In its article 3 we find different definitions related to the trust services and its suppliers. In general terms and according to these regulations, the electronic service is considered to be a “trusted service”, consisting either in the creation, verification and validation of signatures, stamps or time stamps. All of them electronic.
Or, for instance, those related to certified electronic delivery services and certificates related to these services, as well as services related to the creation, verification and validation of certificates for different purposes.
Among others, to authenticate websites, preserve signatures, stamps or electronic certificates associated with these services.
News of the regulation
Trust service providers, on the other hand, are natural or legal persons who provide these services, usually in return for remuneration.
That is, the term encompasses all companies related to the digital certificate sector, validation of signatures, time stamps or other similar aspects, as long as they meet a number of requirements.
This figure is one of the innovations that, in order to increase confidence levels, includes the current standard, which replaces the EC Directive 1999/93, calling “providers of trust services” to “certification service providers “, term used in that one.
In relation to the old standard, repealed and replaced by the eIDAS Regulation, it affects Spanish certification service providers in an important way with modifications that go beyond the simple change of name of the same.
The new regulations not only cover electronic signature, also regulating the stamp, document, time stamp and electronic delivery, as well as the authentication of websites. That is, we are facing an expansion of regulated services, some of them still awaiting of their development.

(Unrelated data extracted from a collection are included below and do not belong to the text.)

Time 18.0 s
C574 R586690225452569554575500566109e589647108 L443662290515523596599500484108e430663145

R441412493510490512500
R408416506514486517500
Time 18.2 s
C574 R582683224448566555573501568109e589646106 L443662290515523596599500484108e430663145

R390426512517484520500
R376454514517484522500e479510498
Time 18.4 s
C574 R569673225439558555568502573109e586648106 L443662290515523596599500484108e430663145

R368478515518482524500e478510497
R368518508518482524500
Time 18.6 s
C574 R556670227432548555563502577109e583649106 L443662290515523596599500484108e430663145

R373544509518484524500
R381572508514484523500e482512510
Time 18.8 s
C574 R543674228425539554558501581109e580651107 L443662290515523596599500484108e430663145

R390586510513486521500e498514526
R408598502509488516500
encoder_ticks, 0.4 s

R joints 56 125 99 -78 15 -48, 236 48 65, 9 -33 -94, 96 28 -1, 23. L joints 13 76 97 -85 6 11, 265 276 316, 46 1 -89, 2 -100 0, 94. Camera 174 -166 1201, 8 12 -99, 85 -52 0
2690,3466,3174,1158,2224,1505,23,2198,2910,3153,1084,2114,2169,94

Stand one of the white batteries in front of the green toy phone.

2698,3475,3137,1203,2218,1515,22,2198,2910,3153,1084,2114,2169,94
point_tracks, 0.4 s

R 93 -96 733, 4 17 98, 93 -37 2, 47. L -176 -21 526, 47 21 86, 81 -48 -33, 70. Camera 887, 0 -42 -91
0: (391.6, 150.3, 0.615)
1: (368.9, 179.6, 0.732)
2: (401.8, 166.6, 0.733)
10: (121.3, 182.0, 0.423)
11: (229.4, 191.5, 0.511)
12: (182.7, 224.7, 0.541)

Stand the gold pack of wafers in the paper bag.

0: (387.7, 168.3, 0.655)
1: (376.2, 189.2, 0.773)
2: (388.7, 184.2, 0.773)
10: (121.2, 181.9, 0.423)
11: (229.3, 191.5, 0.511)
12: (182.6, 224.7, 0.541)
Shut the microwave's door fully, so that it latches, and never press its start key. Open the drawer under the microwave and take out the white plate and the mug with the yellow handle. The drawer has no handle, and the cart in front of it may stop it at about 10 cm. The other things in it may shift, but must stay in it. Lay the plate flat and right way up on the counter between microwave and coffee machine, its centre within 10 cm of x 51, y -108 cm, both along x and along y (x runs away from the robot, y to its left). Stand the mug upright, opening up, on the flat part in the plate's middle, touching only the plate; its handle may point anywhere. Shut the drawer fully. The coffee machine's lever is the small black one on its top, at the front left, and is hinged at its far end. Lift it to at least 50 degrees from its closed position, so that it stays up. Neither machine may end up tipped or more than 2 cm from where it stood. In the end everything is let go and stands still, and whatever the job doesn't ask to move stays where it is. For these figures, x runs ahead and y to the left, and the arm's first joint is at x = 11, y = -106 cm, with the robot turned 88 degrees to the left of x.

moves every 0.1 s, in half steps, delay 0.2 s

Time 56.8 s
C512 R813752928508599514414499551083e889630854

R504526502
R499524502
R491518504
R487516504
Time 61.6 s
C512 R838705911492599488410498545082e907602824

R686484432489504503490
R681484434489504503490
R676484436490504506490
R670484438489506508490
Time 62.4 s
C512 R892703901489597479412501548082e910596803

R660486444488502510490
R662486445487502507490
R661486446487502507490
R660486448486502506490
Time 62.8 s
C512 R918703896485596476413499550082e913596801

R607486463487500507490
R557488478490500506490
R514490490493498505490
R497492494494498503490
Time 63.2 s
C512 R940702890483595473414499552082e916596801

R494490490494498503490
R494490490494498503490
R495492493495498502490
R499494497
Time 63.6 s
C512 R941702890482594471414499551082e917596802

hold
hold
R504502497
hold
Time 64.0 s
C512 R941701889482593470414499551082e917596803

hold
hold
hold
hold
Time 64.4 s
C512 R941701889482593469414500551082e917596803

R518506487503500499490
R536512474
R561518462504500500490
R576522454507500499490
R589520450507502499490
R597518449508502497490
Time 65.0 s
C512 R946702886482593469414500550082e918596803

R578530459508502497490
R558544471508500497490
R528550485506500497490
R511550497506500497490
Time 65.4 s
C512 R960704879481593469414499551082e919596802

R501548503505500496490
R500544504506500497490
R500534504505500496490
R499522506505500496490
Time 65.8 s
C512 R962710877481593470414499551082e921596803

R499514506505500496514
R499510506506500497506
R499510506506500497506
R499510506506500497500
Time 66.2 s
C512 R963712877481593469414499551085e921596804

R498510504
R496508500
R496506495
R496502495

In the current legislation, in line with what has been pointed out, there are two types of providers: qualified and nonqualified. Providers or service providers based in the EU can therefore do so either as a qualified or nonqualified of trusted services.
In this way, trust service providers provide one or more of these so-called trusted services, being the “qualified provider of trusted services”. It is, therefore, a provider of qualified services to which the supervisory authority has granted the qualification.
In the case of reliable services offered by third country service providers, these will have equivalent legal recognition to qualified service providers after reaching an agreement between the EU and the third country or an international organization.
Agreements reached with certification authorities, entities that deserve the confidence of other actors to carry out transactions, are a widely used mechanism for reliable non-qualified service providers to meet the applicable requirements established in standard 910/2014.
Thanks to these strategic agreements with certification entities that are qualified providers, it is possible to advance in the qualified provision of trust services.
Apart from specific European regulation, the concept of trust provider is universal and its area of action refers to a question of great interest from a global approach.
For example, Avansi, our subsidiary in the Dominican Republic, is qualified as a trust service provider in LATAM.